A mesa do médico ficava numa clareira de luz única na sala, toda escura ou em penumbra e eu já comecei achar aquilo estranho. O médico usava barba. Não tenho problema ou preconceito com isso; eu uso cavanhaque. Mas, a barba do médico era densa, eventualmente ouriçada e a aparência do profissional, apesar da roupa branca, era um pouco assustadora. Mas, como se diz…cada um é um. Puxei a cadeira, sentei e começamos a conversar.
– Fuma há muito tempo ?
– 22 anos.
– Tem certeza que quer parar ?
– Bem, eu gosto de fumar, acho relaxante, mas, reconheço que faz mal e meus filhos insistem para eu parar. Acho que devo mesmo não fumar mais. Já decidi. Mas, eu precisava de um facilitador, um método, algo que minimizasse a sensação da falta que o cigarro fará.
– Você gosta de café ?
– Muito, respondi.
– Toma uma cervejinha de vez em quando ?
– Sim.
– Se você quiser parar, acabou o café na sua vida. Nunca mais vai poder beber cerveja. E você vai inchar um pouco. Talvez muito. Eu acho que você não vai conseguir. Poucas pessoas conseguem. Eu parei, não fumo mais. Mas é muito difícil !
– Hum…
– Mas eu tenho uma solução !
– Sim, doutor, estou pronto pra ouvir.
– É só tomar esse remédio aqui por uns meses. Vai ajudar muito e você talvez consiga parar. Mas, é muito difícil !

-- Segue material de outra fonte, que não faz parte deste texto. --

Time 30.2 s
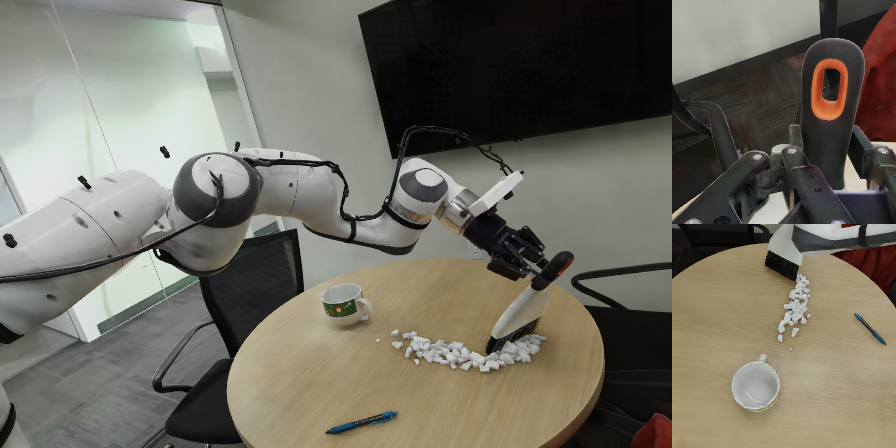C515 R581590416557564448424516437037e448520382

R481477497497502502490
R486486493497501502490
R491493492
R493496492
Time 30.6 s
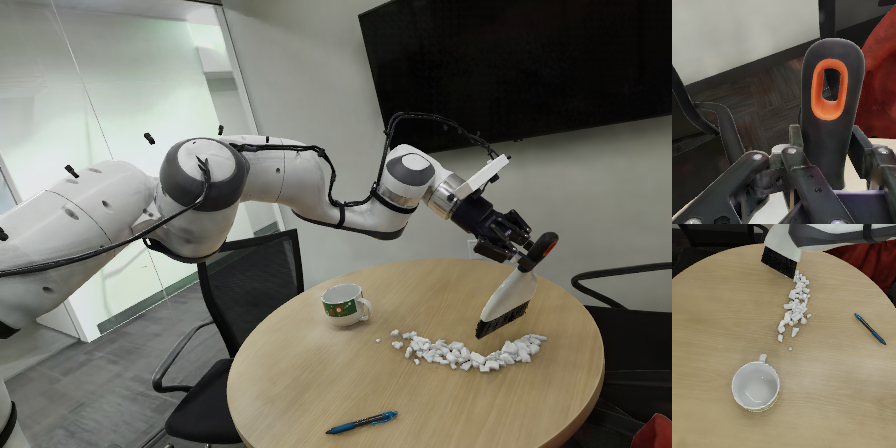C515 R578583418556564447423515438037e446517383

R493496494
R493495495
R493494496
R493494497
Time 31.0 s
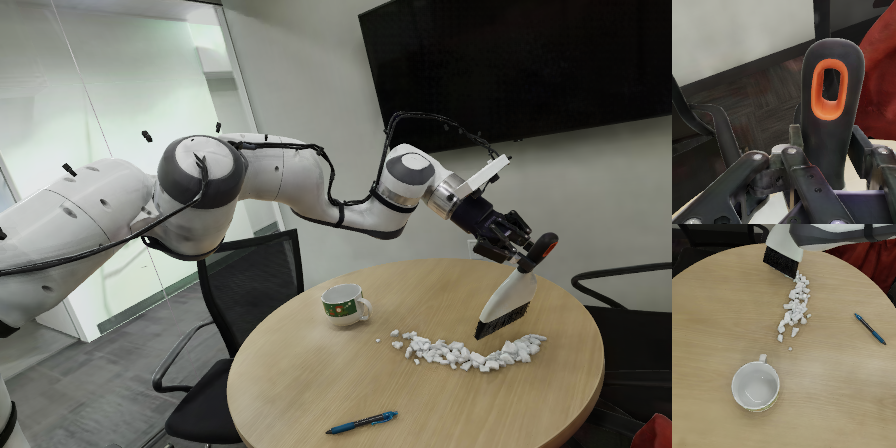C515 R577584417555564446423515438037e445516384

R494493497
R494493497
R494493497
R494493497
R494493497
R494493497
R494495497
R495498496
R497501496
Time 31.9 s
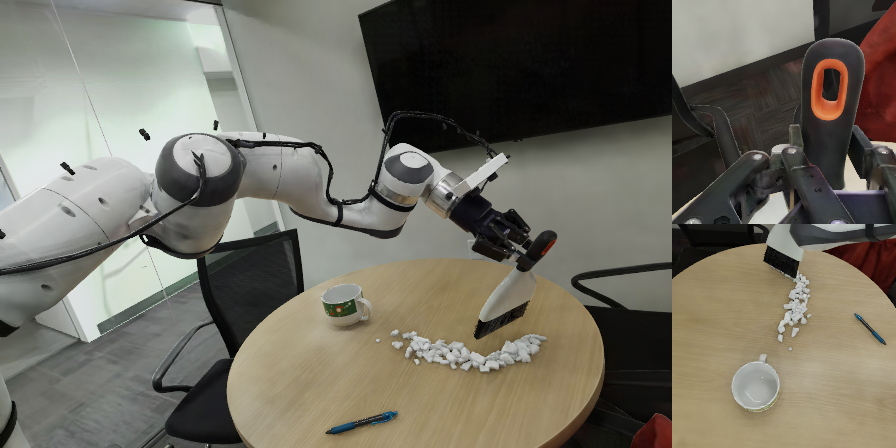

Olhei para o remédio. Tratava-se de um antidepressivo – Ziban. Já tinha ouvido falar. Ele me apresentou 10 caixas de amostras grátis que havia guardado para mim. Eu agradeci muito, me despedi e levei as caixas embora. Após sair do hospital, joguei na primeira lixeira que encontrei e pensei comigo mesmo: se para parar de fumar eu precisar ficar “daquele jeito”, prefiro continuar fumando.
Dias depois, encontrei a amiga médica e ela me perguntou como foi a consulta. Eu perguntei de forma leve, até sorrindo um pouco: ele é normalzinho ? Ela sorriu e me disse que, depois que parou de fumar ficou um pouco diferente, tem tido até alguns probleminhas, mas, que é ótima pessoa. Entendi, encerrei o assunto e fizemos um lanche. Nunca mais falamos sobre.
Bem, eu queria mesmo parar de fumar. Criei um método próprio e parei sem muita dificuldade. Mas, sem remédios ou privações. Mas, reconheço que algumas pessoas possam necessitar de um apoio medicamentoso temporário para realizar seu propósito.
Esse médico expressa realmente o que tenho visto nos estudos sobre psicanálise. Possivelmente se agarrou ao cigarro como uma muleta referente alguma questão não trabalhada ainda e, deixando essa muleta, passou apresentar vários sintomas – físicos e emocionais – provenientes de algo recalcado. Hoje, com a pouca informação que já aquiri (precisamos estudar a vida toda), gostaria de procura-lo novamente para ajuda-lo com o processo terapêutico. Movimentos com a cabeça e braços, não coadunantes com o diálogo, hoje me dizem que ele apresenta alguma patologia. Como não convivi mais um bom tempo com ele, nem conversamos tanto, ficaria imprecisa minha conclusão sobre um diagnóstico preciso. Mas, faz 21 anos tal evento e quero crer que ele esteja bem. É o que espero.
Quando lembro de fatos como esse de minha vida pregressa, dou ainda mais valor ao trabalho com a psicanálise. Com o diálogo terapêutico com livre associação, a psicanálise vem resgatar entraves que todos – eventualmente – trazemos durante muito tempo e nos esquivamos, conscientemente ou não, de trabalhar e buscar uma evolução emocional que nos garanta melhor qualidade de vida conosco mesmos e com os que nos cercam, em geral. Nesse sentido, concluo que todas as vezes que o excesso de racionalização de termos e variedade de tipos de doenças se faz presente, corremos o risco de enveredar para um caminho burocrático no tratamento, buscando enquadrar o paciente em algo que talvez gostaríamos de tratar. No entanto, sem o sustentáculo teórico e aplicação de conhecimentos de forma comparativa e reflexiva, pode dirigir o tratamento para um achismo desinteressante, sem aproveitar tantas descobertas já feitas e tantas conclusões de estudiosos que podemos relacionar.